You will be able to hear stories of individual prisoners, such as that of Yakov Dzhugashvili, son of Joseph Stalin, and of Georg Elser, who attempted to assassinate Hitler in 1939. High-profile prisoners at the camp also included a group of British Royal Marines commandos, who were forced to test German army equipment.
Your guide will explain how, as the war moved into its final phase, an unprecedented campaign of mass killings began, culminating in weakened survivors being forced into “death marches” away from the camp. The Soviet liberators then transformed Sachsenhausen into an internment camp for German prisoners of war and suspected war criminals, with some 60,000 inmates passing through the camp between 1945 and 1950.
It was not until 1961 that the East German authorities established a memorial here, and the tour concludes with a discussion of the way in which this dark past is commemorated by Germany today.
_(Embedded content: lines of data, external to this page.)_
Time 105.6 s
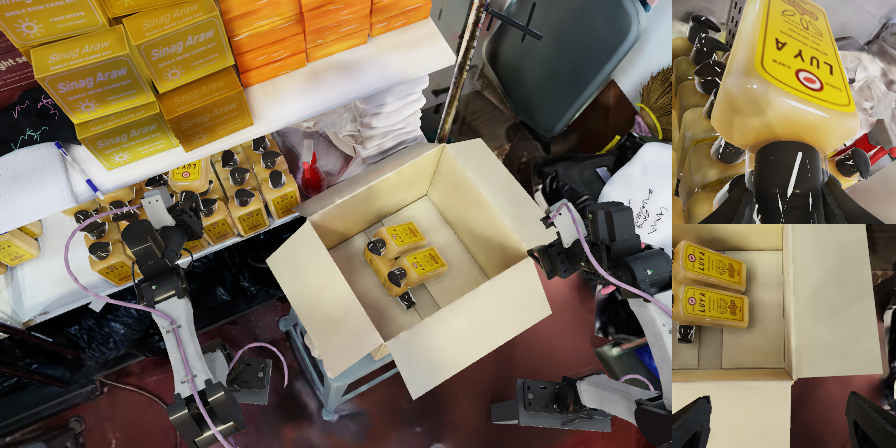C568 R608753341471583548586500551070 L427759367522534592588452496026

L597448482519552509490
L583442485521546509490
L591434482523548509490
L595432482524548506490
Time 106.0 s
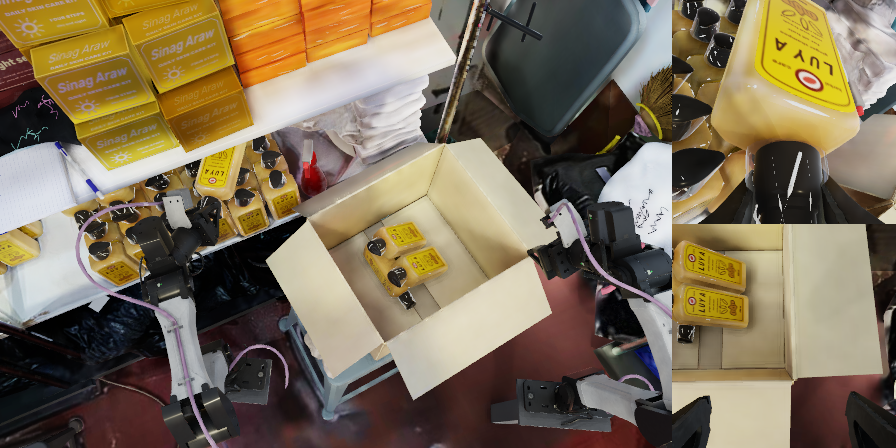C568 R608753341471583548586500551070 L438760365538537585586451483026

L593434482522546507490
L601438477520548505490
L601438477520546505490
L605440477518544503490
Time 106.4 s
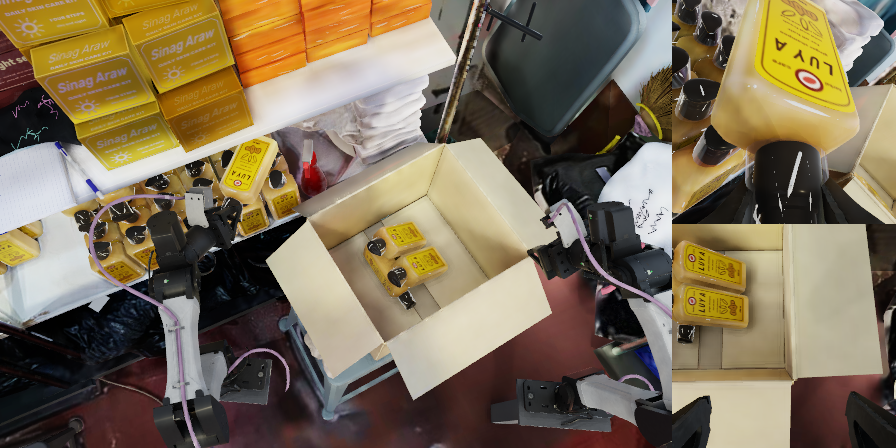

The tour guide will accompany you back to central Berlin – either to Friedrichstraße train station or the Hauptbahnhof (central train station), depending on which route is most convenient on the day.
Insider Tour Berlin donates €3 per visitor to the Sachsenhausen Memorial authority for the upkeep and promotion of the site.
This itinerary is intended to give you a general idea of our route on this tour. You can expect to see and hear stories about all of these sites, as well as many more! Please be aware that the route is subject to change on any given day, should unforeseen circumstances arise.